Financing reforms of China's public health services are characterised by a reduction in government budgetary support and the introduction of charges. These reforms have changed the financing structure of public health institutions. Before the financing reforms, in 1980, government budgetary support covered the full costs of public health institutions, while after the reforms by the middle of the 1990s, the government's contribution to the institutions' revenue had fallen to 30-50%, barely covering the salaries of health workers, and the share of revenue generated from charges had increased to 50-70%. These market-oriented financing reforms improved the productivity of public health institutions, but several unintended consequences became evident.

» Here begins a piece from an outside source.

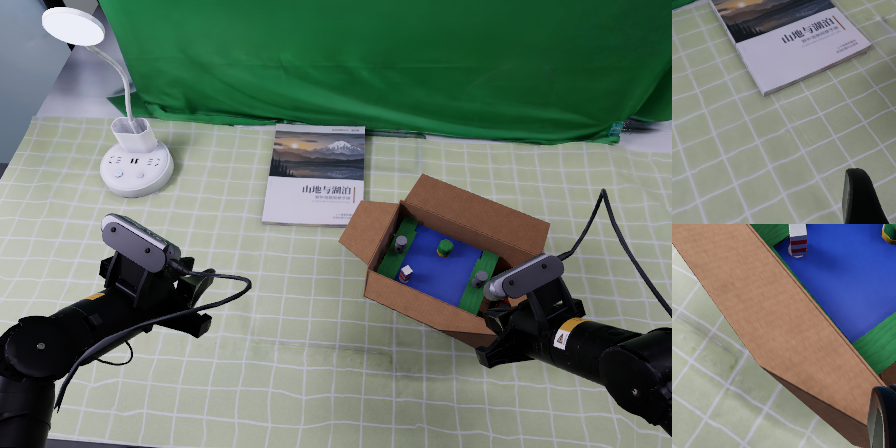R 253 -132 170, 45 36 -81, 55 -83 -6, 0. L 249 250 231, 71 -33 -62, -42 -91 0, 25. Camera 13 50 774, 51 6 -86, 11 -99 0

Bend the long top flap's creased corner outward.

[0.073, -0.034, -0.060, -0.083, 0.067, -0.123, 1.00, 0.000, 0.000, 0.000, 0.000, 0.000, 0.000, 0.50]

The economic incentives that were built into the financing system led to over-provision of unnecessary services, and under-provision of socially desirable services. User fees reduced the take-up of preventive services with positive externalities. The lack of government funds resulted in under-provision of services with public goods' characteristics. The Chinese experience has generated important lessons for other nations. Firstly, a decline in the role of government in financing public health services is likely to result in decreased overall efficiency of the health sector. Secondly, levying charges for public health services can reduce demand for these services and increase the risk of disease transmission. Thirdly, market-oriented financing reforms of public health services should not be considered as a policy option. Once this step is made, the unintended consequences may outweigh the intended ones. Chinese experience strongly suggests that the government should take a very active role in financing public health services.

Suggested Citation

  • Liu, Xingzhu & Mills, Anne, 2002. "Financing reforms of public health services in China: lessons for other nations," Social Science & Medicine, Elsevier, vol. 54(11), pages 1691-1698, June.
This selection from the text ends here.